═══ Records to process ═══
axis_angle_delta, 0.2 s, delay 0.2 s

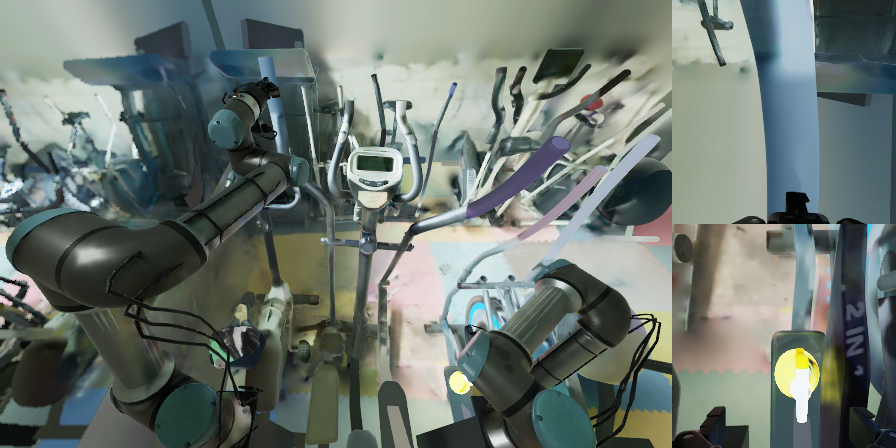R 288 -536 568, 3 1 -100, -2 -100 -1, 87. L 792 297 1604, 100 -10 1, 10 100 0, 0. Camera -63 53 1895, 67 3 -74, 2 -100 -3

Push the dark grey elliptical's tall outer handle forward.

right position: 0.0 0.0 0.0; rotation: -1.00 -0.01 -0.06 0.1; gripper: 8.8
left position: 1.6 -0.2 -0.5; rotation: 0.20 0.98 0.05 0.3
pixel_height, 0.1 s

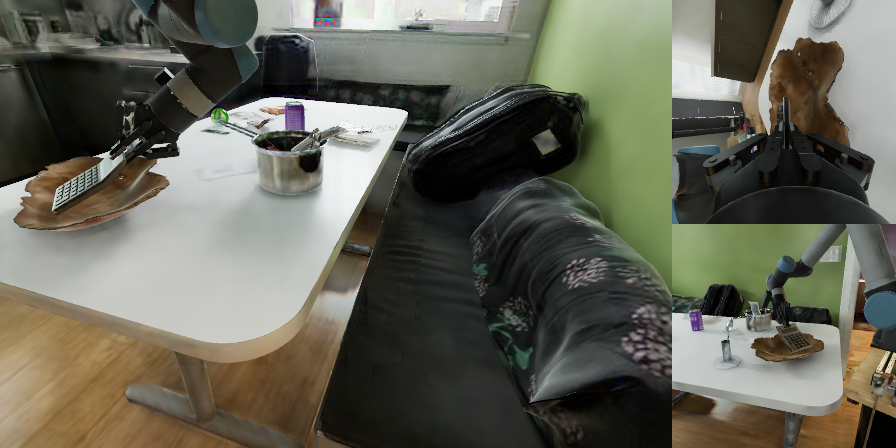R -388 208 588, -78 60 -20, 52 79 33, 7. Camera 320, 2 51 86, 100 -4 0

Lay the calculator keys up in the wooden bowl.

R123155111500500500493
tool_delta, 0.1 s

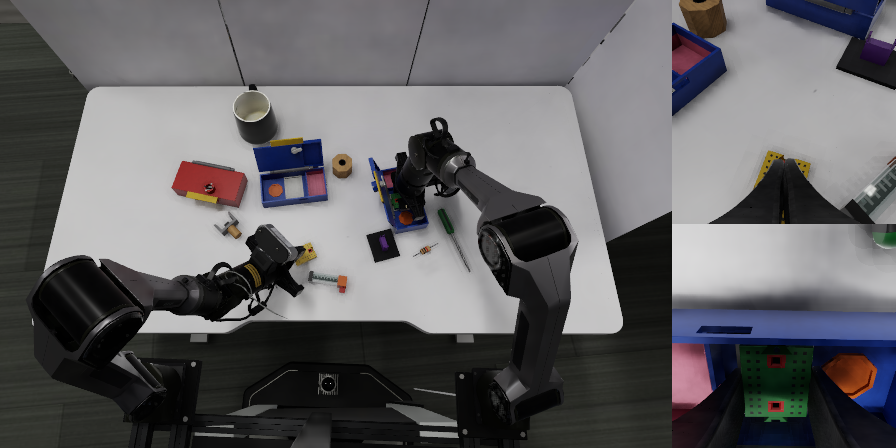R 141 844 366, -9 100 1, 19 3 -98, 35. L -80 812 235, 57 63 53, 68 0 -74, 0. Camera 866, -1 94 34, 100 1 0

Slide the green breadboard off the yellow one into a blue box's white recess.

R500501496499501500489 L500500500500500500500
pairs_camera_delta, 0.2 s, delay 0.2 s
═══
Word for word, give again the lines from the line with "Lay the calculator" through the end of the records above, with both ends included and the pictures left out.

Lay the calculator keys up in the wooden bowl.

R123155111500500500493
tool_delta, 0.1 s

R 141 844 366, -9 100 1, 19 3 -98, 35. L -80 812 235, 57 63 53, 68 0 -74, 0. Camera 866, -1 94 34, 100 1 0

Slide the green breadboard off the yellow one into a blue box's white recess.

R500501496499501500489 L500500500500500500500
pairs_camera_delta, 0.2 s, delay 0.2 s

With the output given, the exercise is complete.